Friday December 2, 2005

By PETER WEEKES, PERSONAL FINANCE REPORTER

THE proliferation of zero-balance transfer credit cards and intense competition among low-rate cards is encouraging people to roll over their monthly balances rather than pay off the debt, a report has found.

Independent market analyst Datamonitor says if the trend continues, Australia's credit card debt will balloon to $47.7 billion from $27.7 billion by the end of the decade.

"The influx of low-rate cards offering zero per cent balance transfers and the increase in consumer choice has given consumers confidence to keep on borrowing, encouraging them to roll over debt rather than pay it off," said Alan Shields, Datamonitor's financial services analyst and author of the report.

The report predicts that the total card balance will rise at a compound annual rate of 11.6 per cent, or 72 per cent over the next five years, with the average card balance jumping to $2794 from $2036.

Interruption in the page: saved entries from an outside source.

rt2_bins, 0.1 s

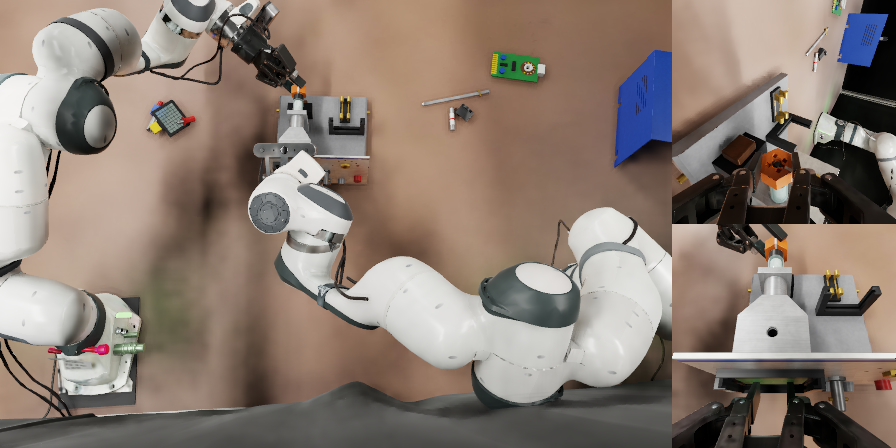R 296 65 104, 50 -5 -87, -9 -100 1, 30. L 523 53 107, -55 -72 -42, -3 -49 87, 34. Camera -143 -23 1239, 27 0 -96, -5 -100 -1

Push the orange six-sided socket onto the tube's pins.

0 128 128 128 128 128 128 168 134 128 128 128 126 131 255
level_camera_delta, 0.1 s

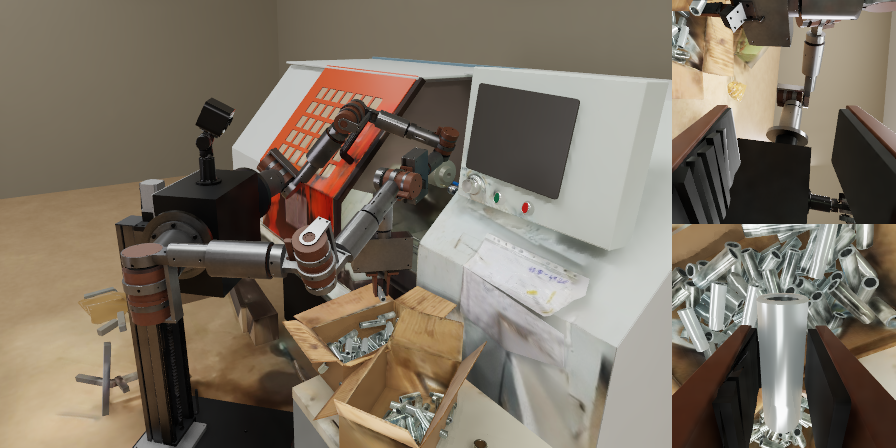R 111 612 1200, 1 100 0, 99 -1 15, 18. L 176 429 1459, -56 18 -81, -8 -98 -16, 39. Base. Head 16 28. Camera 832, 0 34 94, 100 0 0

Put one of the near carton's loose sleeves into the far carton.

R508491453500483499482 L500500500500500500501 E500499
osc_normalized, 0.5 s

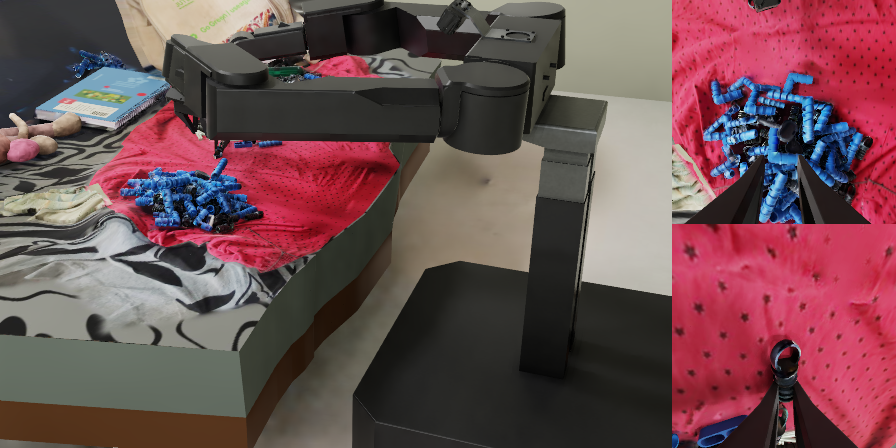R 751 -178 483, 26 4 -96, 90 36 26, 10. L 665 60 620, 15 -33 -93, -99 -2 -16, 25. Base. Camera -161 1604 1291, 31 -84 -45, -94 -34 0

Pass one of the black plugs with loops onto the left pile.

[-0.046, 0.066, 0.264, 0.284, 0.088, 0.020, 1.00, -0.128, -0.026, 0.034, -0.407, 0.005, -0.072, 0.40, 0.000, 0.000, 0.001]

Credit card analyst Mike Ebstein, of MWE Consulting, said balances in the 12 months to September grew by 13.4 per cent, compared with 12.8 per cent in the previous corresponding period and 17.1 per cent in the year to September 2003.

He said that while spending was starting to ease, Australians were simply not paying off debt as quickly as they once did.

"The growth rate in purchases is only 8.6 per cent so we are spending more but not at the same rate as we are growing balances," he said.

"That's because cardholders are happy to leave the balance because they are paying a low rate or no rate."

A spokeswoman for Virgin Money, which has targeted the low-cost segment of the market, said the Datamonitor forecast was not a surprise.

"It is not a new trend," she said. "Increased competition and wider choice is certainly driving growth which is reflected in the UK experience."